May says Britain still inspires confidence post-Brexit
British Prime Minister Theresa May arrives for a press conference held at the end of the G-20 summit in Hangzhou, in eastern China’s Zhejiang province, Monday, Sept. 5, 2016. But despite over two decades in politics, May is largely unknown on the other side of the Atlantic.
During the June 23 referendum, 17.4 million people, or 51.9 percent of the electorate, voted to leave the European Union while 48.1 percent, or 16.1 million people, voted to stay.
During her first G20 summit in Hangzhou, May emphasised that five big economies had made efforts to initiate trade talks with Britain, following the warnings from Japan and USA president Barack Obama.
“Workers and businesses want to know much more about the Government’s direction of travel”. Forty-eight percent of voters opted to stay in the bloc.

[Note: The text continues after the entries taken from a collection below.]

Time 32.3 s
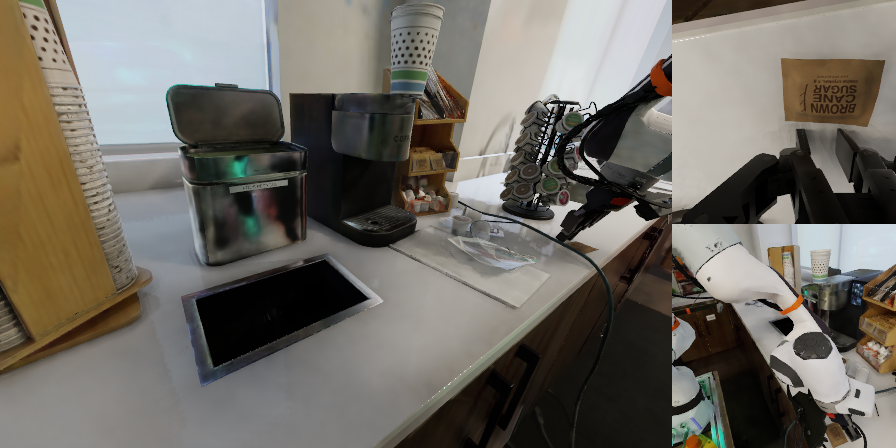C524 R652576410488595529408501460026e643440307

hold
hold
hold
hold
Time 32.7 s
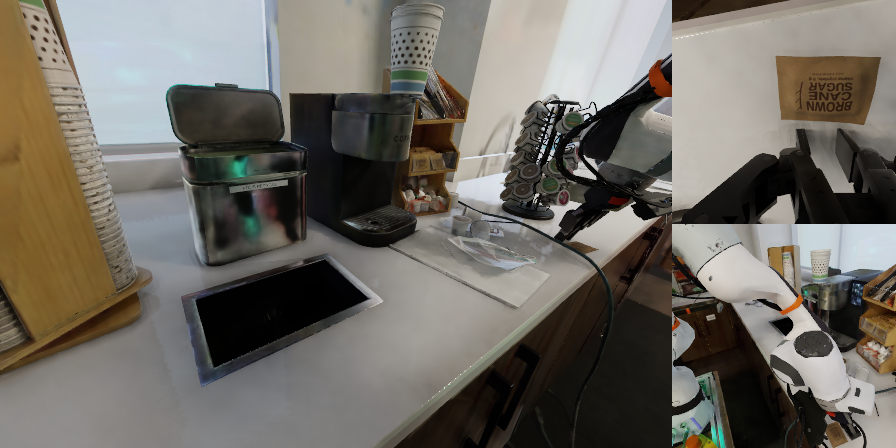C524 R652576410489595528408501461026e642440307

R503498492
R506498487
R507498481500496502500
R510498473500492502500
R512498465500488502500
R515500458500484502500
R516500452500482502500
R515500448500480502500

He faced questions – including from former Tory minister Nicky Morgan – about the importance of retaining access to the European Union single market, saying he did not accept this would involve a “necessary trade-off” with accepting the free movement of people. By the end of 2014, Japan had investments in the United Kingdom valued at 38 billion pounds ($51 billion). She has made clear that freedom of movement won’t be allowed to continue.
Britain is hoping to use Brexit as an opportunity to negotiate new free trade deals around the world.
At the G20 summit in China, May said a number of countries, including South Korea, Mexico and Singapore, have expressed a willingness to strike deals with the United Kingdom.
“It is very hard to imagine that the Japanese companies and the auto companies will be pulling out in totality from the United Kingdom”, the country’s ambassador, Koji Tsuruoka, told the BBC. “No attempt to engineer a second referendum because some people didn’t like the first answer”, he told UK MPs on Monday.
When Labour introduced a points-based immigration system, the numbers went straight up.
May also declined to commit, when asked, to Leave campaign promises to increase healthcare spending and reduce energy taxes.
Remain campaigners also seized on May’s comments as a sign that people who voted for Brexit had been misled.
However, her view directly contradicts the views put forward during the referendum campaign by Boris Johnson, who now serves as May’s Foreign Secretary, who was among the first leading Brexiteers to propose the policy.
On Wednesday, the United Kingdom parliament’s second house, the House of Lords, will listen to evidence on the potential impact from Brexit on financial services, which are a major contributor to the British economy.
The BRC said that on a like-for-like basis, stripping out changes in the amount of retail space open to shoppers over the past 12 months, sales fell by 0.9 per cent in August versus a year ago, compared with a 1.1 per cent increase in July.